PEDOMAN PENATALAKSANAAN PADA STROKE PERDARAHAN
INTRASEREBRAL
Pada stroke perdarahan intraserebral (PIS) dengan tekanan darah sangat
tinggi (tekanan darah sistolik >220 mmHg, tekanan diastolik >120mmHg) harus
diturunkan sedini dan secepat mungkin untuk membatasi pembentukan edema
vasogenik akibat robeknya sawar darah otak pada daerah iskemia sekitar
perdarahan
Penurunan tekanan darah akan menurunkan resiko perdarahan ulang atau
perdarahan yang terus menerus akan tetapi daerah otak sekitar hematom
bertambah iskemik karena autoregulasi pada daerah ini telah hilang. Atas dasar ini
obat anti hipertensi diberikan kalau tekanan sistolik >180mmHg atau tekanan
diastolik >100mmHg.
Dandapani et al menganjurkan penurunan tekanan darah sedini mungkin
pada perdarahan intra serebral dengan tekanan arterial rerata >145mmHg untuk
mencegah perdarahan ulang, pengurangan tekanan intrakranial dan edema otak
serta mencegah kerusakan organ akhir (end organ)
Pedoman penatalaksanaan
1. Bila tekanan darah sistolik >230mmHg atau tekanan darah sistolik
>140mmHg : berikan nikardipin, diltiazem atau nimodipine.
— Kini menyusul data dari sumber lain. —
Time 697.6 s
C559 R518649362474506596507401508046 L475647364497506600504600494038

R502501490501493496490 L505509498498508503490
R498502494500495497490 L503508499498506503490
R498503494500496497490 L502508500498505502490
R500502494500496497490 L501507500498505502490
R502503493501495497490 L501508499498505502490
2. Bila tekanan sistolik 180-230mmHg atau tekanan diastolik 105-140
mmHg atau tekanan arteri rerata 130mmHg :
a. Labetalol 10-20 mg IV selama 1-2 menit. Ulangi atau
gandakan setiap 10 menit sampai maksimum 300 mg atau
berikan dosis awal bolus diikuti oleh labetalol drip 2-
8mg/menit
b. Nikardipin atau
c. Diltiazem atau
d. Nimodipin
3. Pada fase akut tekanan darah tidak boleh diturunkan lebih dari 20-25%
dari tekanan darah arteri rerata.
4. Bila tekanan sistolik <180mmHg dan tekanan diastolik <105 mmHg,
tangguhkan pemberian obat anti hipertensi
5. Bila terdapat fasilitas pemantauan tekanan intrakranial, tekanan perfusi
otak harus dipertahankan >70mmHg
6. Pada penderita dengan riwayat hipertensi penurunan tekanan darah harus
dipertahankan diawah tekanan arterial rata-rata 130mmHg
7. Tekanan darah arterial rata-rata lebih dari 110mmHg harus dicegah segera
pada waktu pasca operasi dekompresi.
8. Bila tekanan darah arterial sistolik turun <90mmHg harus diberikan obat
menaikkan tekanan darah (vasopressor)
PERHATIAN :
1. Peningkatan tekanan darah dapat disebabkan oleh stress akibat stroke,
kandung kencing yang penuh, nyeri, respon fisiologi dan hipoksia atau
peningkatan tekanan intra-kranial.
2. Dengan memperhatikan dan melakukan penanganan pada keadaan di atas
akan banyak berpengaruh pada tekanan darah sistemik pada fase
menunggu 5-20 menit pengukuran berikutnya.